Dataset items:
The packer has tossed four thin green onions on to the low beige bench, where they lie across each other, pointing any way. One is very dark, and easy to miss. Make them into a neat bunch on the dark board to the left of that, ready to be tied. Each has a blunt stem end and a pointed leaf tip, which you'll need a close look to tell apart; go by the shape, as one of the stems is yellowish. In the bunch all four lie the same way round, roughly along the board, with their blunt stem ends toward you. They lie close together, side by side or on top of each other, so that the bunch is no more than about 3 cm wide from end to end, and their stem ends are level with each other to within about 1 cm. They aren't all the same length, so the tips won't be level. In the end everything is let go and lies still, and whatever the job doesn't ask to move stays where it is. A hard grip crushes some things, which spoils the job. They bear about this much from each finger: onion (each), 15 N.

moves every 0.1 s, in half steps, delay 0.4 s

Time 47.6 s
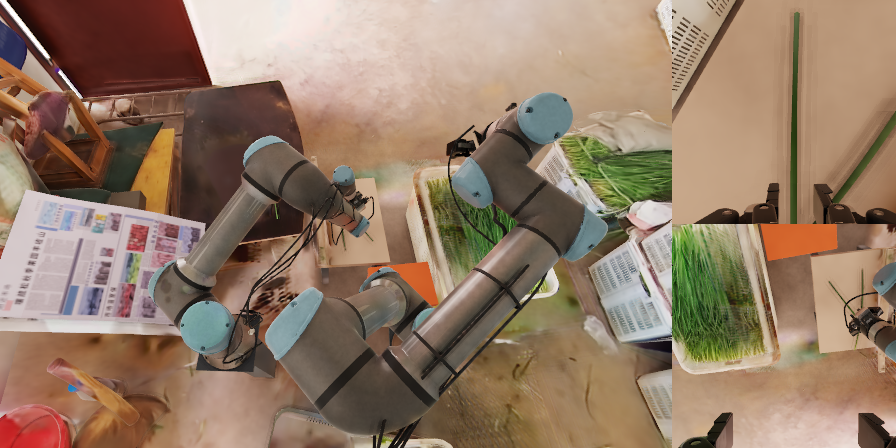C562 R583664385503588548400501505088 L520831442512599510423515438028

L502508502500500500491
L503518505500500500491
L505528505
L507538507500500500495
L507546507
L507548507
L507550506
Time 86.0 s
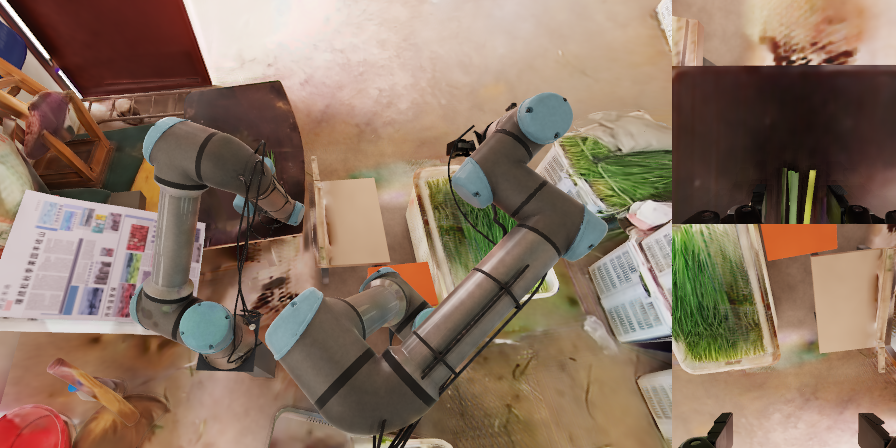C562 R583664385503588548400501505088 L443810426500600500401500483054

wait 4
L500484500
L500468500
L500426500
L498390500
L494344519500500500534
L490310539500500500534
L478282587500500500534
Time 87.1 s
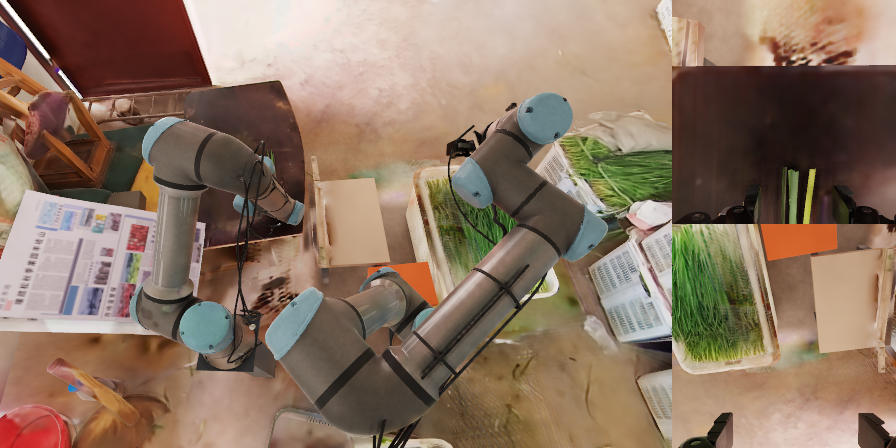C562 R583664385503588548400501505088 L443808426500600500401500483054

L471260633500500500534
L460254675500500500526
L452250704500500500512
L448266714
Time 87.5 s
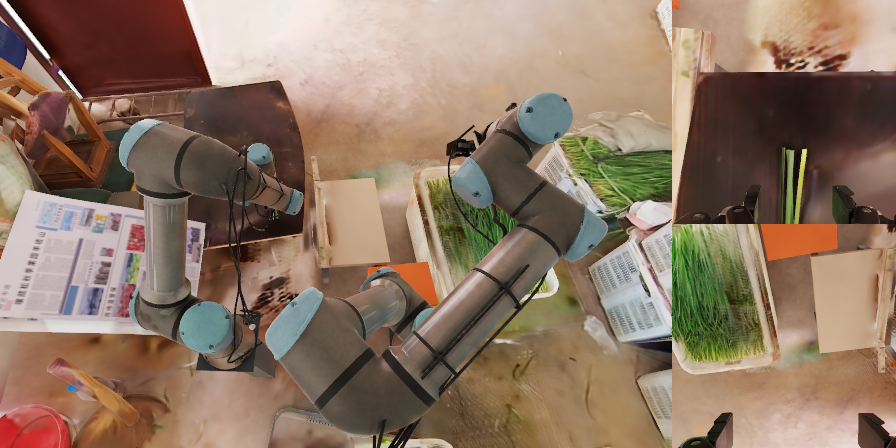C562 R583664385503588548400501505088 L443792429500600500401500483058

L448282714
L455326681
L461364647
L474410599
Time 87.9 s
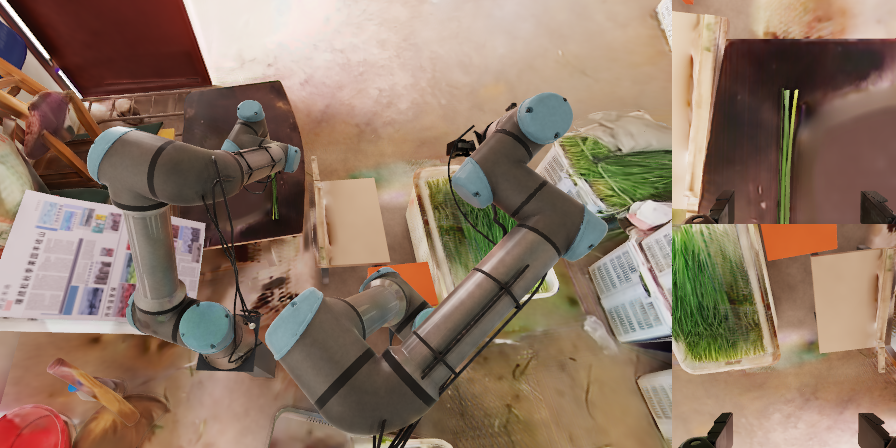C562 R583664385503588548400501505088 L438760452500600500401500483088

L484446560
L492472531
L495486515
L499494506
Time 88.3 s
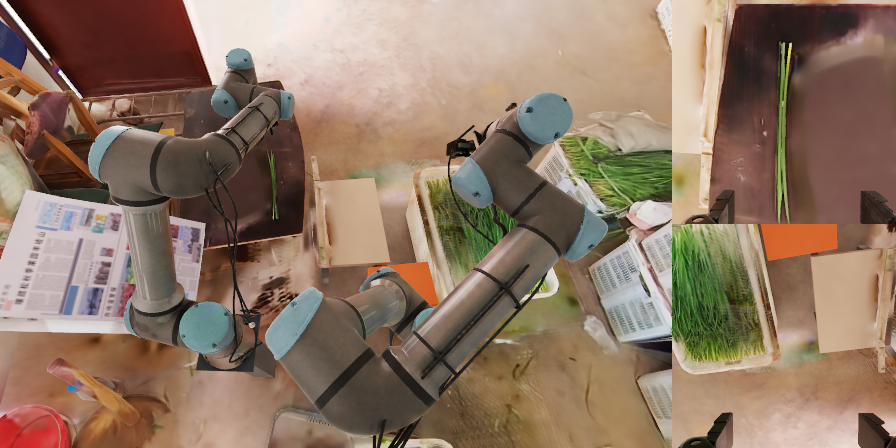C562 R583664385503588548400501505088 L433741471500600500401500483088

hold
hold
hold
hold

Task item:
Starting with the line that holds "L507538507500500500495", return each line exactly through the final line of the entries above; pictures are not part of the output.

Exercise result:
L507538507500500500495
L507546507
L507548507
L507550506
Time 86.0 s
C562 R583664385503588548400501505088 L443810426500600500401500483054

wait 4
L500484500
L500468500
L500426500
L498390500
L494344519500500500534
L490310539500500500534
L478282587500500500534
Time 87.1 s
C562 R583664385503588548400501505088 L443808426500600500401500483054

L471260633500500500534
L460254675500500500526
L452250704500500500512
L448266714
Time 87.5 s
C562 R583664385503588548400501505088 L443792429500600500401500483058

L448282714
L455326681
L461364647
L474410599
Time 87.9 s
C562 R583664385503588548400501505088 L438760452500600500401500483088

L484446560
L492472531
L495486515
L499494506
Time 88.3 s
C562 R583664385503588548400501505088 L433741471500600500401500483088

hold
hold
hold
hold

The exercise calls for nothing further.